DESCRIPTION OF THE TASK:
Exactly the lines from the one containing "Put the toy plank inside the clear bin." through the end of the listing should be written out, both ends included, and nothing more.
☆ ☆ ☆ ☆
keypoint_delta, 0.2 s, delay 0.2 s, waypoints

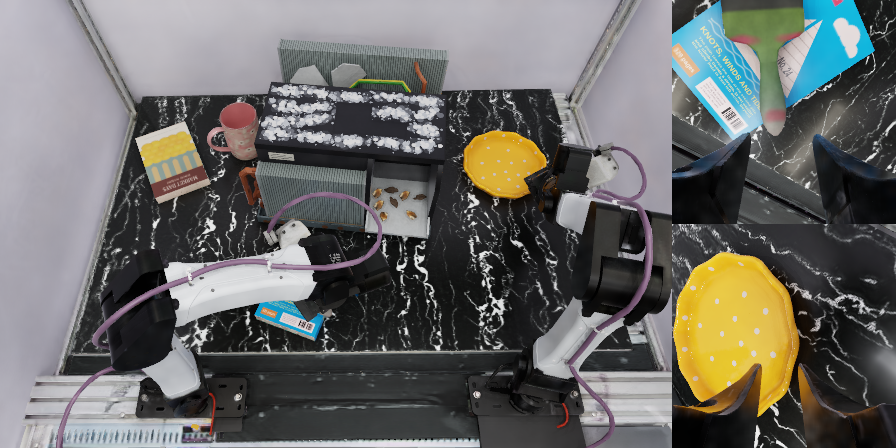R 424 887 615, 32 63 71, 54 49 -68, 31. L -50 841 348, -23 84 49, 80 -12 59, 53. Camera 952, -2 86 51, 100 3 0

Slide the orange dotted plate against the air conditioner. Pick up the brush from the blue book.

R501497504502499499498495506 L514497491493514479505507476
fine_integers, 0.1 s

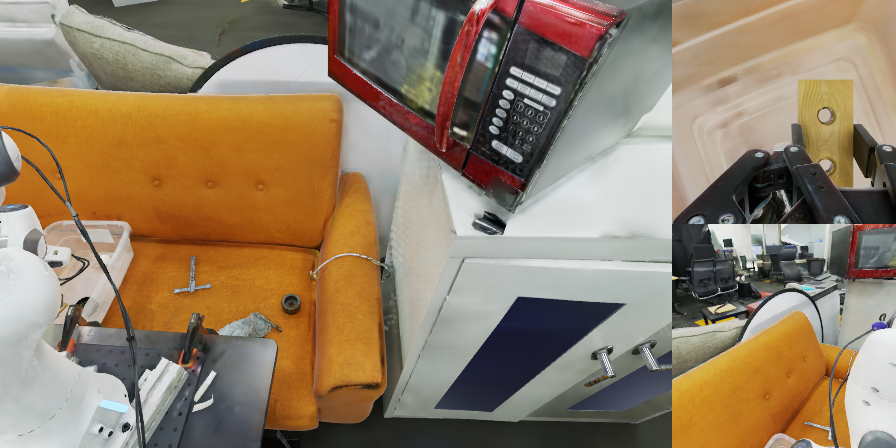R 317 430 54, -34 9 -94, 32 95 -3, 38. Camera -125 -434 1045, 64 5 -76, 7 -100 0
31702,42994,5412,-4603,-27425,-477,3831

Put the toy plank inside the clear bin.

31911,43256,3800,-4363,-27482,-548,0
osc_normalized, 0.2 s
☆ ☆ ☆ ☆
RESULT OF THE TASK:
Put the toy plank inside the clear bin.

31911,43256,3800,-4363,-27482,-548,0
osc_normalized, 0.2 s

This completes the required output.